Двадцать первого мая она, как и всегда, встала в пять утра, чтобы успеть распределить постельное белье между комнатами. Стиральных машин, естественно не было, как и не было у многих постояльцев собственного имущества. Павла Степановна мудро распределяла между всеми остатки былой роскоши общежития, таким образом, что в запасе еще оставалось три-четыре комплекта чистых пододеяльников и простынь. Так, на всякий случай.
В семь пятнадцать она услышала стук в дверь. На пороге перед ней стоял Сибитов и хрупкая девушка, все чумазая и побитая.

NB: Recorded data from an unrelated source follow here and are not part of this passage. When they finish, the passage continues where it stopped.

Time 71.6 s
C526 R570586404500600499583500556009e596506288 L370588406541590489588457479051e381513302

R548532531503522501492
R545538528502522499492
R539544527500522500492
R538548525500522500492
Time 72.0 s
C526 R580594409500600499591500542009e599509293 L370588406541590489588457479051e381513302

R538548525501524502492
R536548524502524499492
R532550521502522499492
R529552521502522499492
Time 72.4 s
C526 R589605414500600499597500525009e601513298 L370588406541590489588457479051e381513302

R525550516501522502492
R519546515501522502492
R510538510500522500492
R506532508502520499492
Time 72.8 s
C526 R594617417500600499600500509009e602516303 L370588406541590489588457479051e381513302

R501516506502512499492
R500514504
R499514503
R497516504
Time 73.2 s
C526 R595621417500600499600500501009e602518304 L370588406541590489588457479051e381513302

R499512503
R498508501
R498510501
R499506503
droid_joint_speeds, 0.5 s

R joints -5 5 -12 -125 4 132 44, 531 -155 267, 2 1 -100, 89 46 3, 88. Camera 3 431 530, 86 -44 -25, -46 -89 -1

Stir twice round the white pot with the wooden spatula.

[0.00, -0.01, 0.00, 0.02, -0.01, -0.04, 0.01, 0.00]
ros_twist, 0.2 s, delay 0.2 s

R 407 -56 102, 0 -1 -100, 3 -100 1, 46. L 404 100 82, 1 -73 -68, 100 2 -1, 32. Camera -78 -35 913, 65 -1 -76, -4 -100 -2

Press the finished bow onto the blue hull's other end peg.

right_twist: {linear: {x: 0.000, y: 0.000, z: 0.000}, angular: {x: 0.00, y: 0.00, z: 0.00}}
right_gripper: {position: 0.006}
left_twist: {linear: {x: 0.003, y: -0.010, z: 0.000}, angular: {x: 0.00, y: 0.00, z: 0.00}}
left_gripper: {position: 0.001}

– Павла Степановна! – почти криком раздался голос моторщика, – вам поручение от меня – дайте этой беглянке чистую одежду и сопроводите ее в душ.

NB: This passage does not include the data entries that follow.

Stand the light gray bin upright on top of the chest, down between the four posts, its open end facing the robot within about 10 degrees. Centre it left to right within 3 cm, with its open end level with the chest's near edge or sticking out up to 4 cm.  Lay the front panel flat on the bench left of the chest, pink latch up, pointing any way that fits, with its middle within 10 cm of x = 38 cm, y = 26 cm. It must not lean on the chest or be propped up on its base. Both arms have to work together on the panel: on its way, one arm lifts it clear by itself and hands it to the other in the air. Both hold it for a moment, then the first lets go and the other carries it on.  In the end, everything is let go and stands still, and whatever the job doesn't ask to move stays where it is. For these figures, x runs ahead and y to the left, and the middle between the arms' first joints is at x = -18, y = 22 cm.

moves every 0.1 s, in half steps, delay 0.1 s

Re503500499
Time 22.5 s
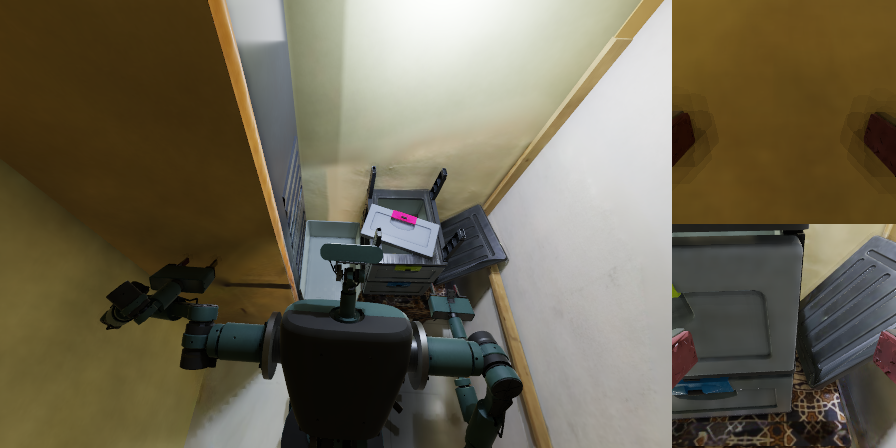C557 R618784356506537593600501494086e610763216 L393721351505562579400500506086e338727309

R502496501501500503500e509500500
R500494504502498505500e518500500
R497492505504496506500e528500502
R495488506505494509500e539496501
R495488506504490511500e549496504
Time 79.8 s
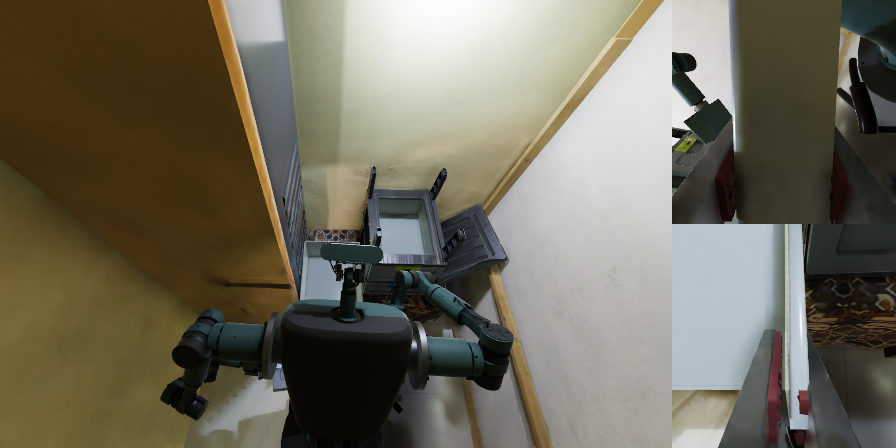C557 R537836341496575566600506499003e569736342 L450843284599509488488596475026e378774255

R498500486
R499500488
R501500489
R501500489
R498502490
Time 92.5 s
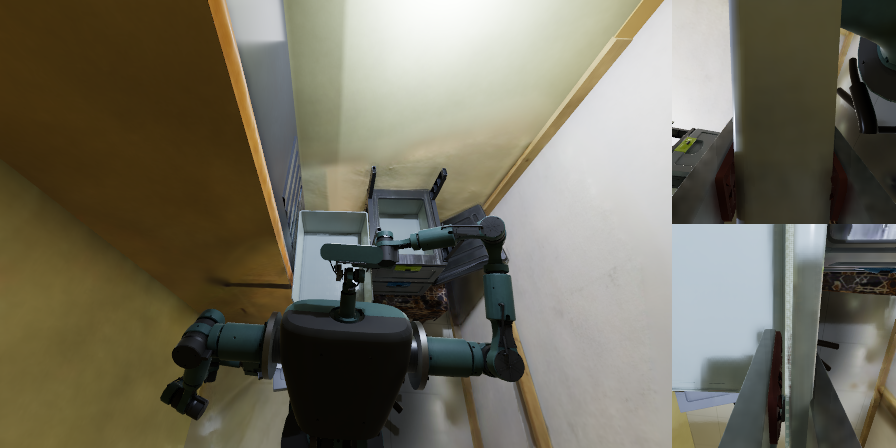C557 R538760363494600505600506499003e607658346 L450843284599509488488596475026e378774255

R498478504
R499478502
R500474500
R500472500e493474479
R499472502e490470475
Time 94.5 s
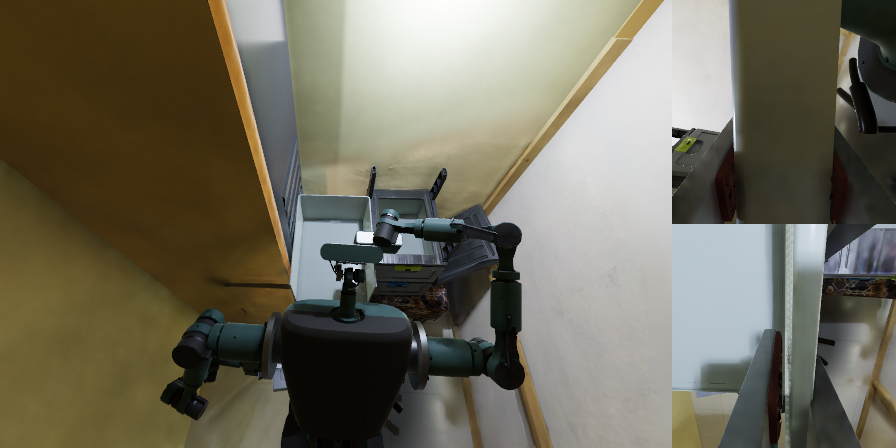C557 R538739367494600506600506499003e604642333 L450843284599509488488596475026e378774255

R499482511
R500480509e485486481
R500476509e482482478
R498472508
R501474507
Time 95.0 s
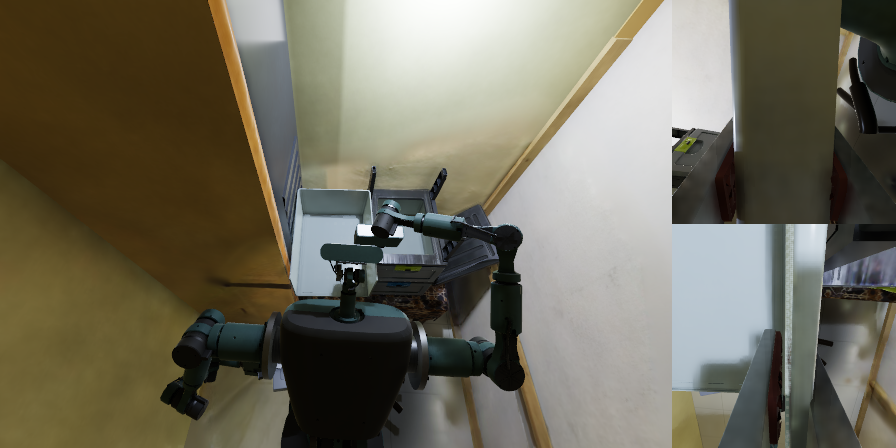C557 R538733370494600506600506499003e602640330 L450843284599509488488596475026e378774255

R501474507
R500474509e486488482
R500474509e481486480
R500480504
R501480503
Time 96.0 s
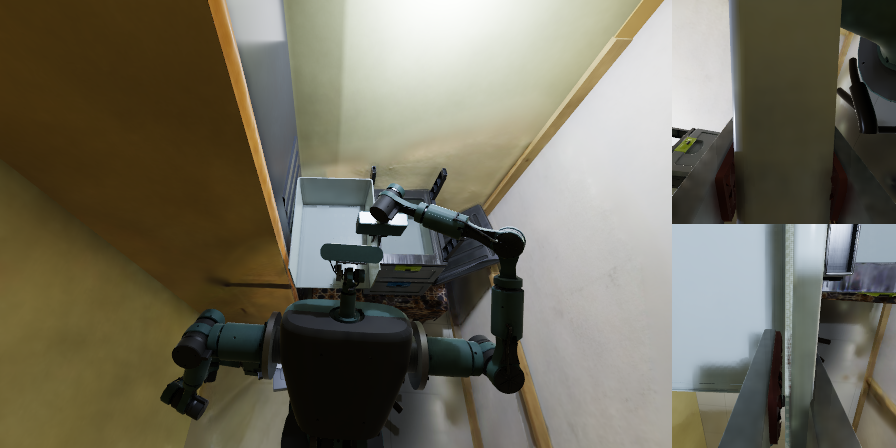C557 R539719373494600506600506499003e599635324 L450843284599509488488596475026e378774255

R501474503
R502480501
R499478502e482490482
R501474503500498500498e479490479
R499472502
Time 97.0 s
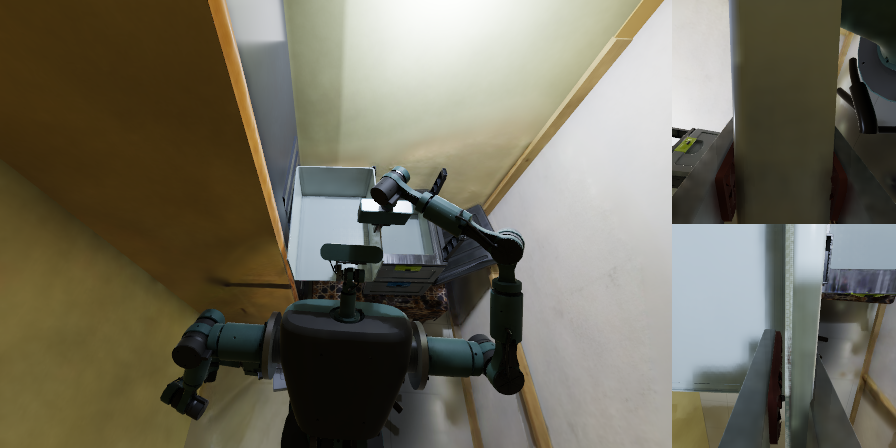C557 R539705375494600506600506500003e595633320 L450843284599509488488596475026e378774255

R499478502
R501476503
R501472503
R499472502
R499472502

– Тю, Алеша, та на кой так кричать! У меня же девки, все спят еще! – по-домашнему пожурила хозяйка. Все боялись Сибитова, но только не она. Этой женщине, с двумя памятниками родителям в подвале, нечего было бояться. – Ты б пришел, попросил – я б шо, отказала?
– Павла Степановна, это приказ.
– Да шо ты! Приказ! Ты своим солдатам приказывай, Павле Степановне – не надо. Павлу Степановну попросить можно, – продолжала журить она. – А ты кто будешь? Русская, белоруска?
– Павла Степановна, я бы попросил! Не разговаривайте с ней. Ваша задача – помыть и одеть.
– Слушаюсь, господин хороший! – иронична произнесла она. – Шо ты, дите совсем запугал. Ну, ходь сюды, красавица. Молчать вместе будем.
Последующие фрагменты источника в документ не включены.